The best way to find if you need SPI or I2C (the only 2 ways to connect), is to follow the ADAU board USBi connector with a multimeter in low ohm mode (or, if it has the function, the continuity beeper). Find which USBi pins are connected to the I2C or SPI pins on the ADAU chip, and you'll know if I2C or SPI work
Alternatively, just try first one (SPI or I2C) then the other. There's no risk of damage as long as you use a working USBi adapter
The best way to find if you need SPI or I2C (the only 2 ways to connect), is to follow the ADAU board USBi connector with a multimeter in low ohm mode (or, if it has the function, the continuity beeper). Find which USBi pins are connected to the I2C or SPI pins on the ADAU chip, and you'll know if I2C or SPI work
Alternatively, just try first one (SPI or I2C) then the other.
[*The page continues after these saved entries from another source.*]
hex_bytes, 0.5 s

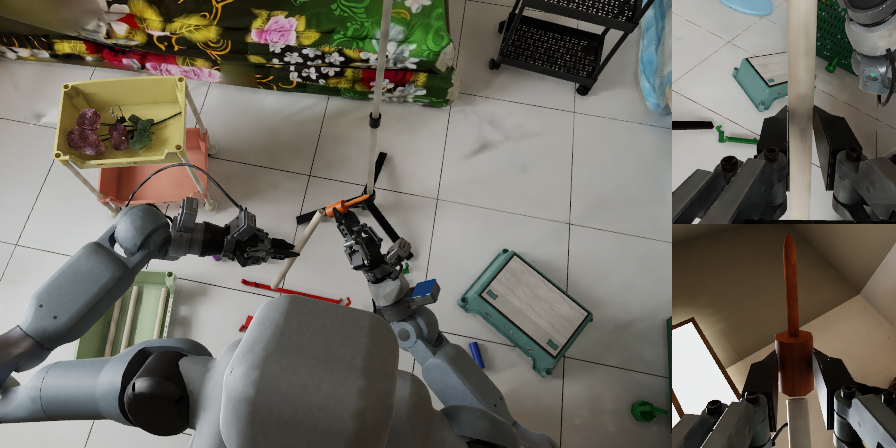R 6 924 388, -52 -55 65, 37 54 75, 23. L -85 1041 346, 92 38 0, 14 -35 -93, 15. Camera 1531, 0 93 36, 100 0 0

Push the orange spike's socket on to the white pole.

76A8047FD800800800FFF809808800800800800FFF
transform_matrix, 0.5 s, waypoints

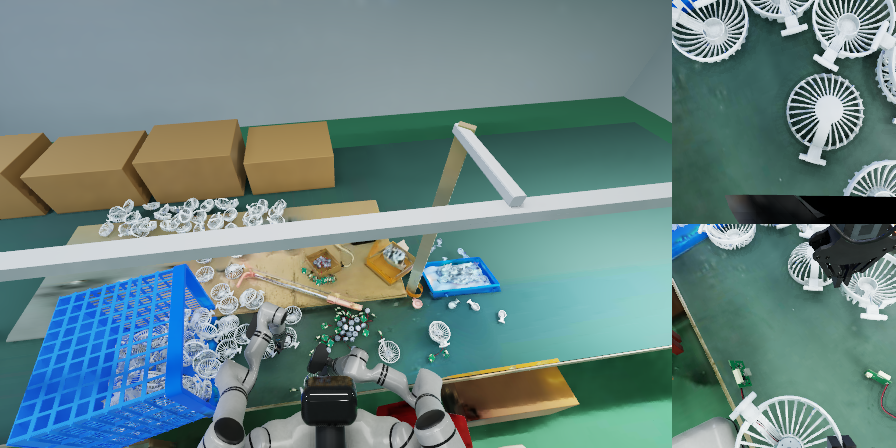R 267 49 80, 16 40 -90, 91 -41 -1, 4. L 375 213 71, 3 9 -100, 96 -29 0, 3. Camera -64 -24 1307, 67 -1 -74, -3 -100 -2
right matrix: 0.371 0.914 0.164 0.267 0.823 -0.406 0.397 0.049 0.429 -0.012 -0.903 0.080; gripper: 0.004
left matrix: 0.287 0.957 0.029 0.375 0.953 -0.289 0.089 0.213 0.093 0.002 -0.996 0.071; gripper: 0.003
There's no risk of damage as long as you use a working USBi adapter
As I've read in this thread, i2c for the ADAU1452 and spi for eeprom (via DSP)?
Ok.
I suppose it'll be a little trial and error to see what works on my board. Can't really brick it unless I really screw up I guess. In that case I have two working ADAU1701 boards to fall back on.
I still have a lot to learn about how to configure the setup in SigmaStudio and, at some point, using REW to measure the room, make corrections and then implementing that in SigmaStudio.